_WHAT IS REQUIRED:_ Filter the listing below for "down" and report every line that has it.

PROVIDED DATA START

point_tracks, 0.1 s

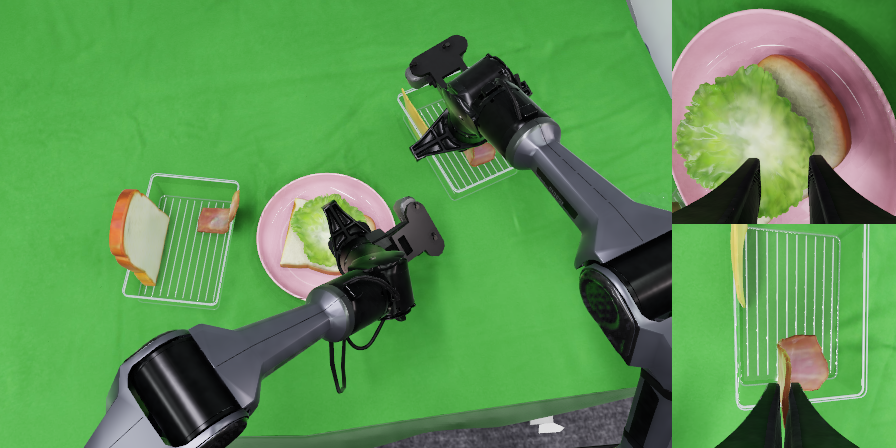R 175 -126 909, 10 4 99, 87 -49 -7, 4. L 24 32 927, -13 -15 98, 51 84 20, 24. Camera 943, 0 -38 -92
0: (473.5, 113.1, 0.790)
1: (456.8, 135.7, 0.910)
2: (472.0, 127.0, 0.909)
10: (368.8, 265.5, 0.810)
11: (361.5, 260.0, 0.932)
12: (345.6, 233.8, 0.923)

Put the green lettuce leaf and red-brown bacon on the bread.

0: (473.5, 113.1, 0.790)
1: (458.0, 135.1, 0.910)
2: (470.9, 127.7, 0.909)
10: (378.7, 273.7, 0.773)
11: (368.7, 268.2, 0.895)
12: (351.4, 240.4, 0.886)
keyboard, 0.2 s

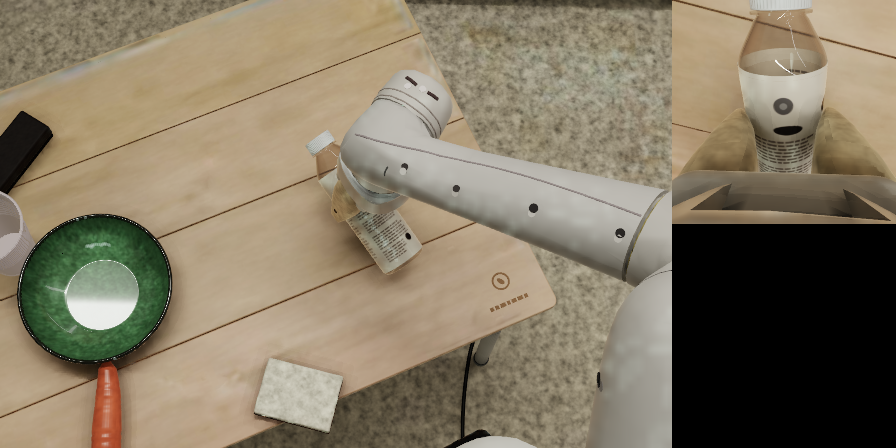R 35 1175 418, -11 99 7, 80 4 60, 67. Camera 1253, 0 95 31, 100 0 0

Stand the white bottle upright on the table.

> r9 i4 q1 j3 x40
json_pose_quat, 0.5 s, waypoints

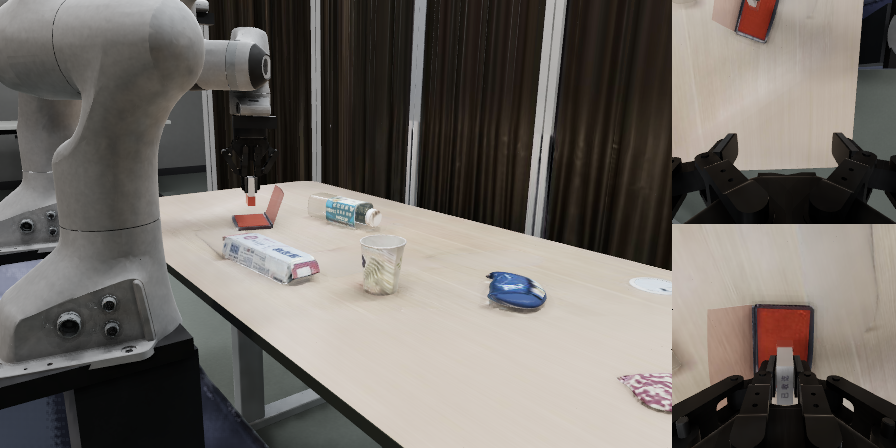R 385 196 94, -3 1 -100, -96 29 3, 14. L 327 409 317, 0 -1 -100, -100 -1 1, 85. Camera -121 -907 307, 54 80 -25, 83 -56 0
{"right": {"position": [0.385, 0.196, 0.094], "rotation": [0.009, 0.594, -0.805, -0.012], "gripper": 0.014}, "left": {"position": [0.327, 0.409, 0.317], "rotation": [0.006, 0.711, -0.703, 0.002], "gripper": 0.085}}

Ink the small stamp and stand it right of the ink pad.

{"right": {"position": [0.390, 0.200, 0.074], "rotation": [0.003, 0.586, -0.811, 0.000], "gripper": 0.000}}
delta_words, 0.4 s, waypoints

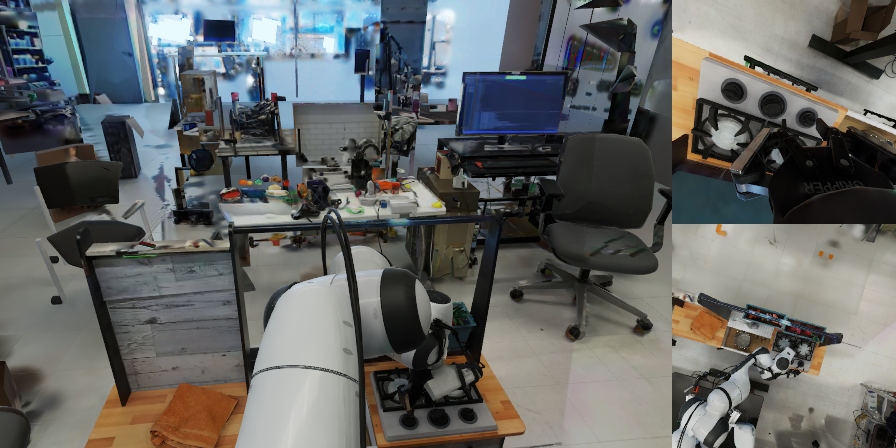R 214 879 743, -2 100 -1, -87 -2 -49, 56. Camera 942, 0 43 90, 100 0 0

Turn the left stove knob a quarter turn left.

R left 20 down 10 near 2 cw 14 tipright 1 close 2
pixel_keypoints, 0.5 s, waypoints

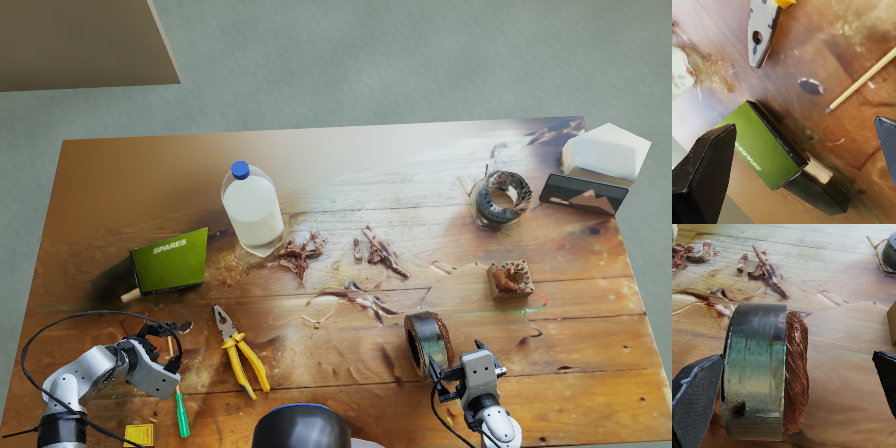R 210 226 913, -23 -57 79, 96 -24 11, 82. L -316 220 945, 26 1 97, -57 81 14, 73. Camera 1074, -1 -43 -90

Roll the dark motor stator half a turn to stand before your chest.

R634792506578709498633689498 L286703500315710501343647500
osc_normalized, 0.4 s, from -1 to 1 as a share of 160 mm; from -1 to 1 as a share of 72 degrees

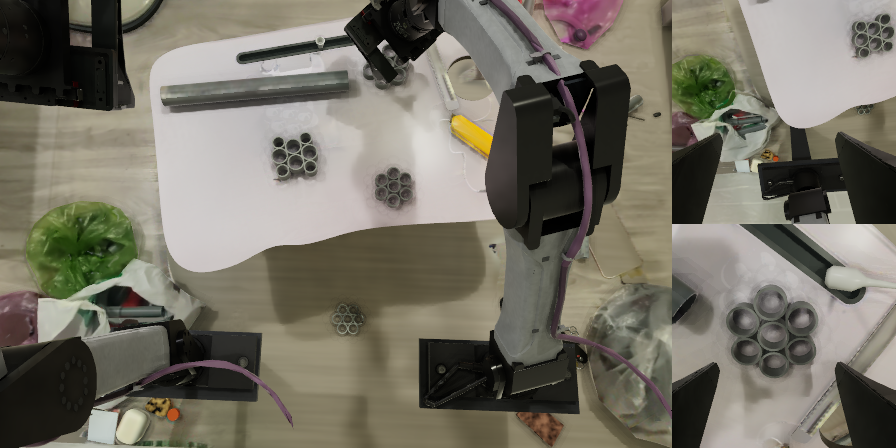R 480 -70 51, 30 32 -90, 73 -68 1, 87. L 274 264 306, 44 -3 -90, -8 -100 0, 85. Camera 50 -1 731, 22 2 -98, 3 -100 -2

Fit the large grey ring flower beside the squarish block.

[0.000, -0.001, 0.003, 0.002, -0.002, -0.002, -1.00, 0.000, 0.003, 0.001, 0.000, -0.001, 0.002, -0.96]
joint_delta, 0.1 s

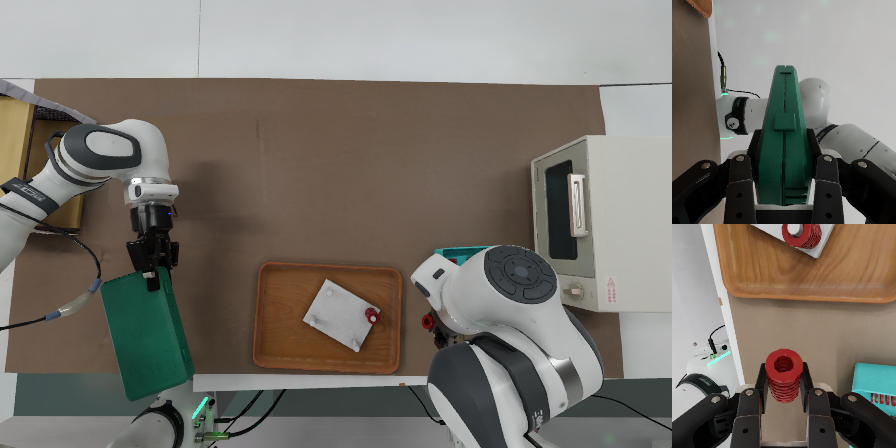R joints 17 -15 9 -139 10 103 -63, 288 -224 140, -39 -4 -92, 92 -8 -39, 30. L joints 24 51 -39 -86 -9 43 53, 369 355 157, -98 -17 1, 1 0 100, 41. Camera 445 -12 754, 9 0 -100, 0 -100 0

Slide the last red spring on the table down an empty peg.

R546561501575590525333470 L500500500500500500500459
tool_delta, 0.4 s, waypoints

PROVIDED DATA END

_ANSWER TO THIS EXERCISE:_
R left 20 down 10 near 2 cw 14 tipright 1 close 2
Slide the last red spring on the table down an empty peg.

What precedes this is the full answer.